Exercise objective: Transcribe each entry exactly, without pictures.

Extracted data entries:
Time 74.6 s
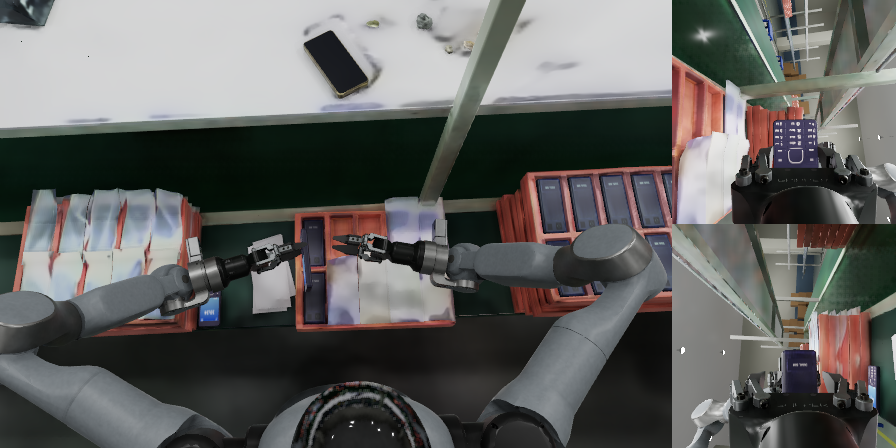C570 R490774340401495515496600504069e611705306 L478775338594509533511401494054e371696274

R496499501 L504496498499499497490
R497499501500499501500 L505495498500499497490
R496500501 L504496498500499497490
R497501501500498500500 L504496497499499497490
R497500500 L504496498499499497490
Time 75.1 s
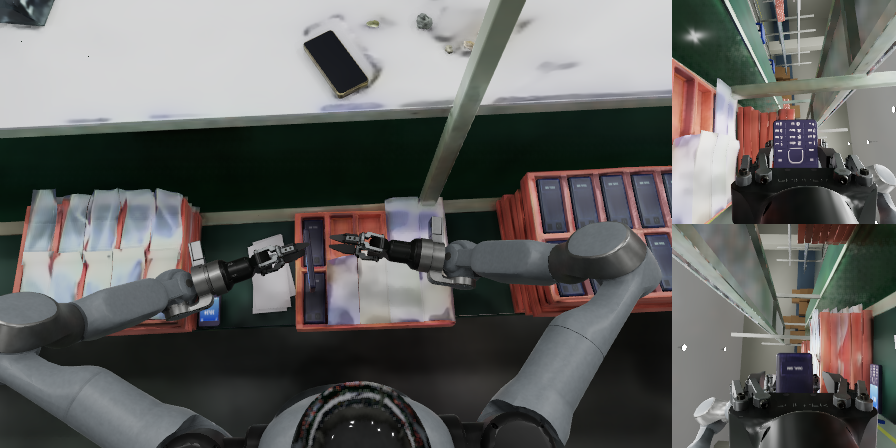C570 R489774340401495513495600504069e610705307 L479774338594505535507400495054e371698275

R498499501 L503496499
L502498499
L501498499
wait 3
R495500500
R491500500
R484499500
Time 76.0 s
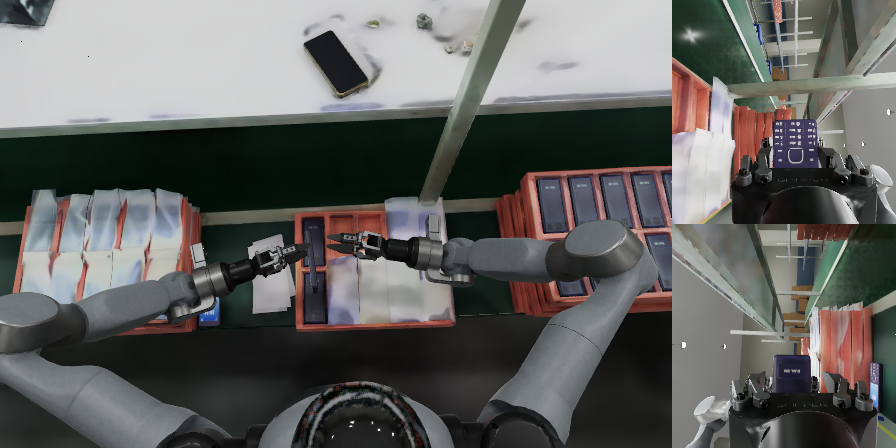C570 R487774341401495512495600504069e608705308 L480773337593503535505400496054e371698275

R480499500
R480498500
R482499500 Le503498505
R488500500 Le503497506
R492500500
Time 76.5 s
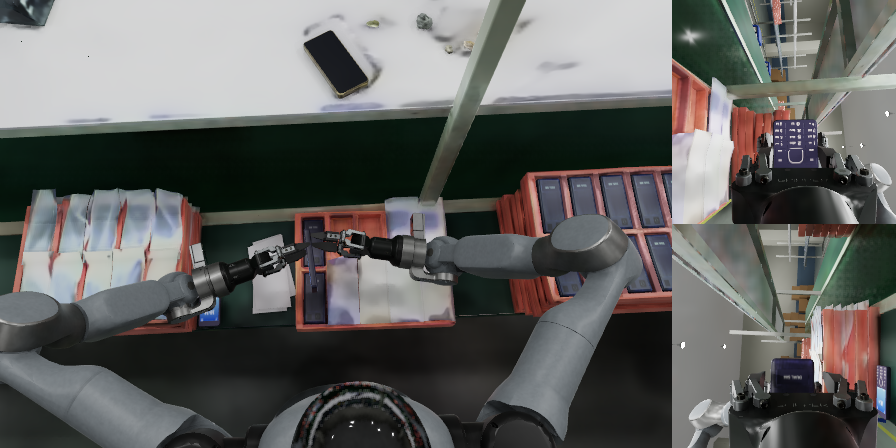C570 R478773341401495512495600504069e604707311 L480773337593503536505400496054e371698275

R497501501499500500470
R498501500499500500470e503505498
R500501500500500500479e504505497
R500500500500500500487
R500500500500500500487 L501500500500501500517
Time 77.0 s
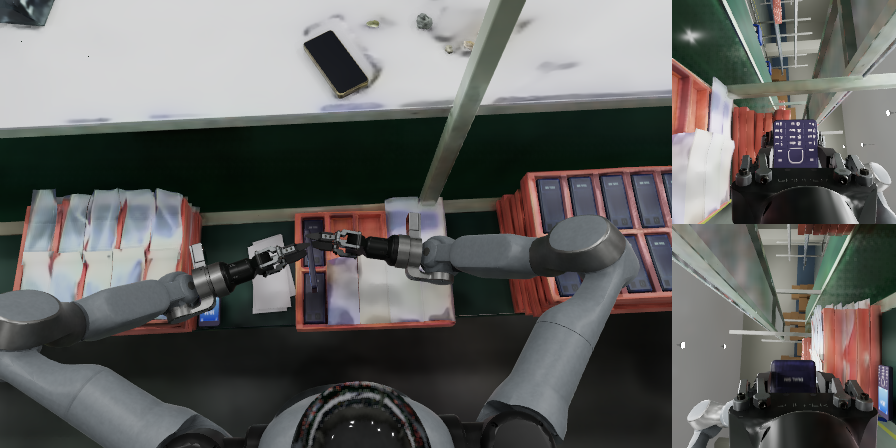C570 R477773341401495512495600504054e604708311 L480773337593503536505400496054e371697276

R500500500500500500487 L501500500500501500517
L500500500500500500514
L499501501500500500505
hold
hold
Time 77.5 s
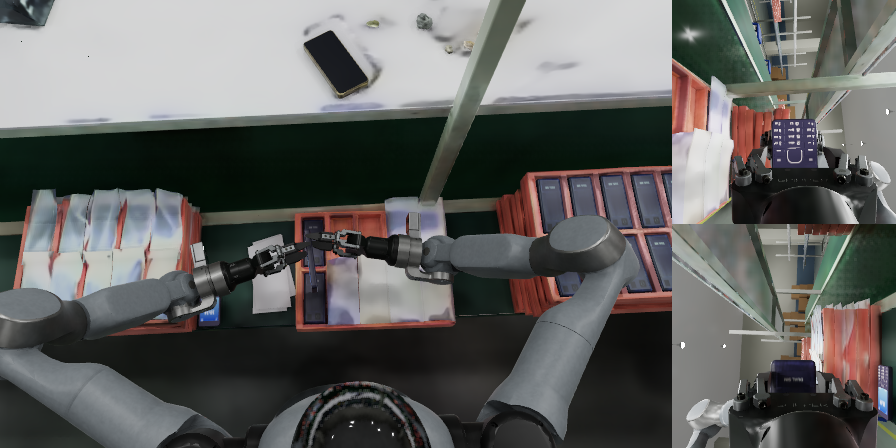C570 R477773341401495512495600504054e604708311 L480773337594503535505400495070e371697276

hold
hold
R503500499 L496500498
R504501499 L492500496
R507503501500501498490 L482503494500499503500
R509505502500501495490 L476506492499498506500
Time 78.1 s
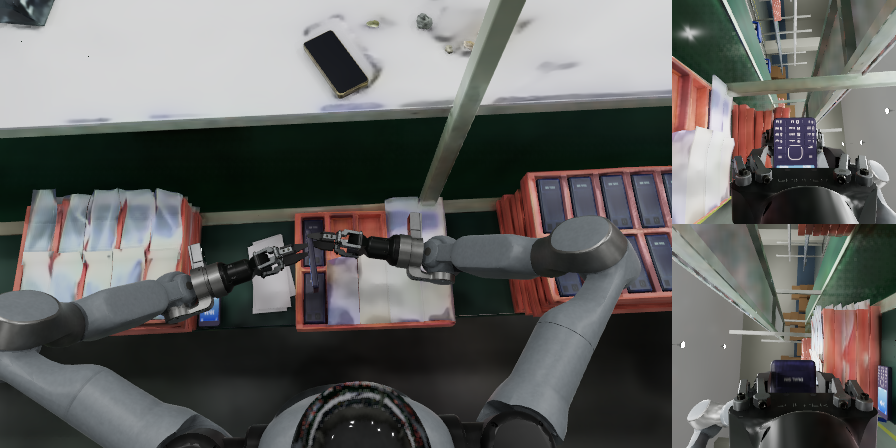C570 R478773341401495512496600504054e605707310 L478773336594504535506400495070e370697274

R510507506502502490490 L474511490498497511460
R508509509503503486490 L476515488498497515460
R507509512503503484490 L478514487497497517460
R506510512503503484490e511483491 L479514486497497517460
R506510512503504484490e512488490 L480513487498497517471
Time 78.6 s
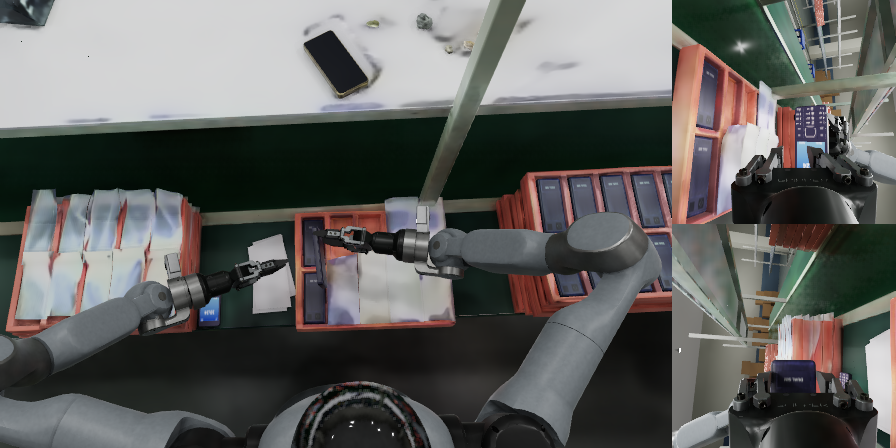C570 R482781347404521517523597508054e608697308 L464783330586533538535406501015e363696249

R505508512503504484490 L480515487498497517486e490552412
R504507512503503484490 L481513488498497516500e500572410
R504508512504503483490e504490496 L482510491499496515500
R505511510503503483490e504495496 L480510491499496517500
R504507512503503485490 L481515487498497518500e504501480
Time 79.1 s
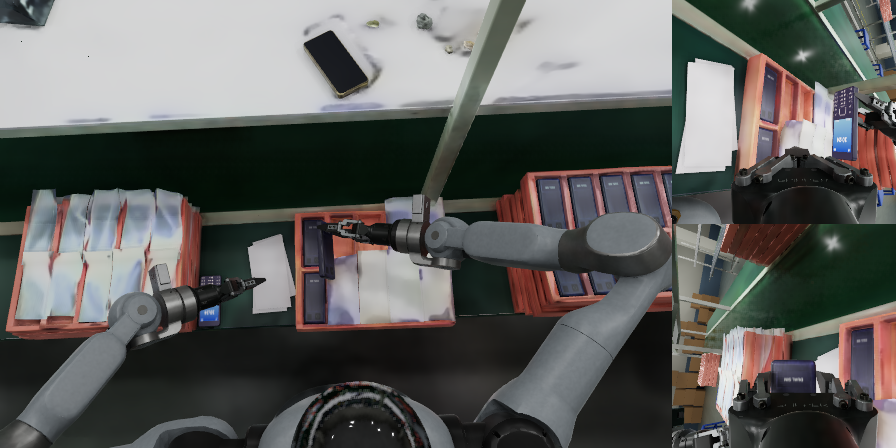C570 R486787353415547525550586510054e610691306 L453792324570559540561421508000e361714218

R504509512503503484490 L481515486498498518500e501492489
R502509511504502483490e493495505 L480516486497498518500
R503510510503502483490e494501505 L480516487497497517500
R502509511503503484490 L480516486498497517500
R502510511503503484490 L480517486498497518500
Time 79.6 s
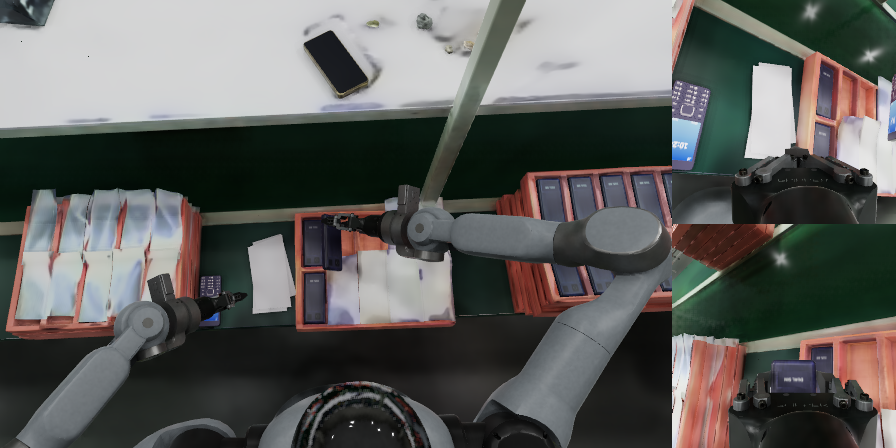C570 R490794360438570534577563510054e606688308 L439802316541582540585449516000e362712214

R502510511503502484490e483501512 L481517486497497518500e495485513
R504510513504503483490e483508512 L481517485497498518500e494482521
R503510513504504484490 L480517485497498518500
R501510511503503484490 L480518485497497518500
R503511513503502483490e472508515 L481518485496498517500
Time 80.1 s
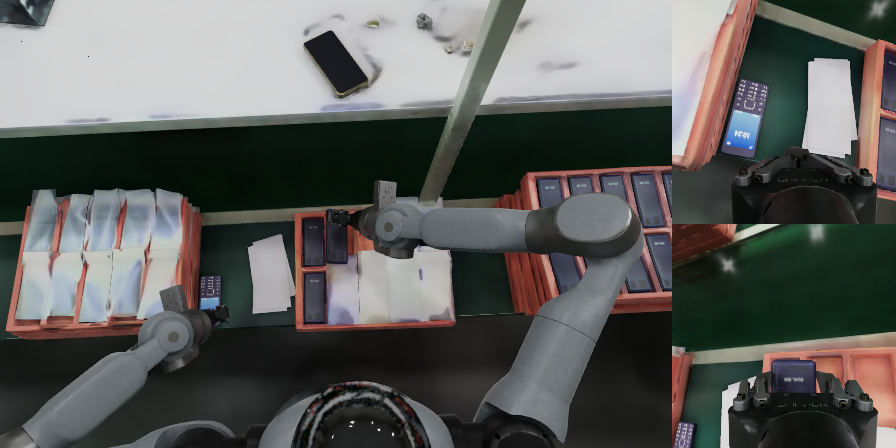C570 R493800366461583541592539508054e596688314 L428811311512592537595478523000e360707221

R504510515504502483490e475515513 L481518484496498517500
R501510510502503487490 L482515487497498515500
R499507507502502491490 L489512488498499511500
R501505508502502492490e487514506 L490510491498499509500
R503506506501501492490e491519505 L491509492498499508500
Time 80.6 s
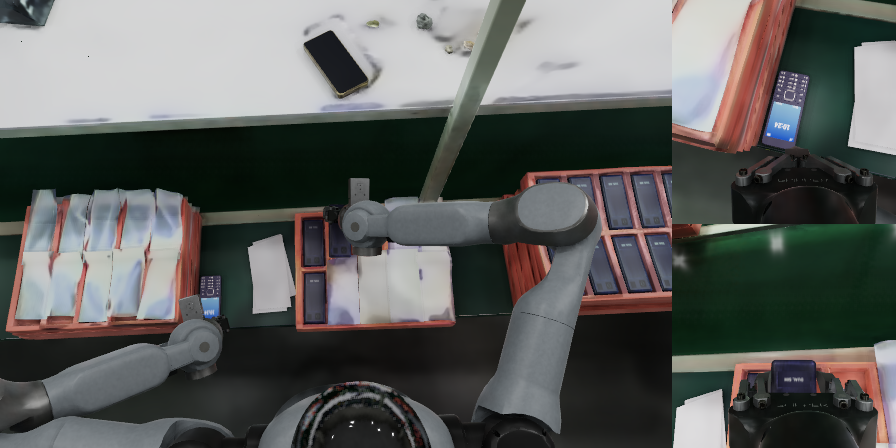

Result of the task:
Time 74.6 s
C570 R490774340401495515496600504069e611705306 L478775338594509533511401494054e371696274

R496499501 L504496498499499497490
R497499501500499501500 L505495498500499497490
R496500501 L504496498500499497490
R497501501500498500500 L504496497499499497490
R497500500 L504496498499499497490
Time 75.1 s
C570 R489774340401495513495600504069e610705307 L479774338594505535507400495054e371698275

R498499501 L503496499
L502498499
L501498499
wait 3
R495500500
R491500500
R484499500
Time 76.0 s
C570 R487774341401495512495600504069e608705308 L480773337593503535505400496054e371698275

R480499500
R480498500
R482499500 Le503498505
R488500500 Le503497506
R492500500
Time 76.5 s
C570 R478773341401495512495600504069e604707311 L480773337593503536505400496054e371698275

R497501501499500500470
R498501500499500500470e503505498
R500501500500500500479e504505497
R500500500500500500487
R500500500500500500487 L501500500500501500517
Time 77.0 s
C570 R477773341401495512495600504054e604708311 L480773337593503536505400496054e371697276

R500500500500500500487 L501500500500501500517
L500500500500500500514
L499501501500500500505
hold
hold
Time 77.5 s
C570 R477773341401495512495600504054e604708311 L480773337594503535505400495070e371697276

hold
hold
R503500499 L496500498
R504501499 L492500496
R507503501500501498490 L482503494500499503500
R509505502500501495490 L476506492499498506500
Time 78.1 s
C570 R478773341401495512496600504054e605707310 L478773336594504535506400495070e370697274

R510507506502502490490 L474511490498497511460
R508509509503503486490 L476515488498497515460
R507509512503503484490 L478514487497497517460
R506510512503503484490e511483491 L479514486497497517460
R506510512503504484490e512488490 L480513487498497517471
Time 78.6 s
C570 R482781347404521517523597508054e608697308 L464783330586533538535406501015e363696249

R505508512503504484490 L480515487498497517486e490552412
R504507512503503484490 L481513488498497516500e500572410
R504508512504503483490e504490496 L482510491499496515500
R505511510503503483490e504495496 L480510491499496517500
R504507512503503485490 L481515487498497518500e504501480
Time 79.1 s
C570 R486787353415547525550586510054e610691306 L453792324570559540561421508000e361714218

R504509512503503484490 L481515486498498518500e501492489
R502509511504502483490e493495505 L480516486497498518500
R503510510503502483490e494501505 L480516487497497517500
R502509511503503484490 L480516486498497517500
R502510511503503484490 L480517486498497518500
Time 79.6 s
C570 R490794360438570534577563510054e606688308 L439802316541582540585449516000e362712214

R502510511503502484490e483501512 L481517486497497518500e495485513
R504510513504503483490e483508512 L481517485497498518500e494482521
R503510513504504484490 L480517485497498518500
R501510511503503484490 L480518485497497518500
R503511513503502483490e472508515 L481518485496498517500
Time 80.1 s
C570 R493800366461583541592539508054e596688314 L428811311512592537595478523000e360707221

R504510515504502483490e475515513 L481518484496498517500
R501510510502503487490 L482515487497498515500
R499507507502502491490 L489512488498499511500
R501505508502502492490e487514506 L490510491498499509500
R503506506501501492490e491519505 L491509492498499508500
Time 80.6 s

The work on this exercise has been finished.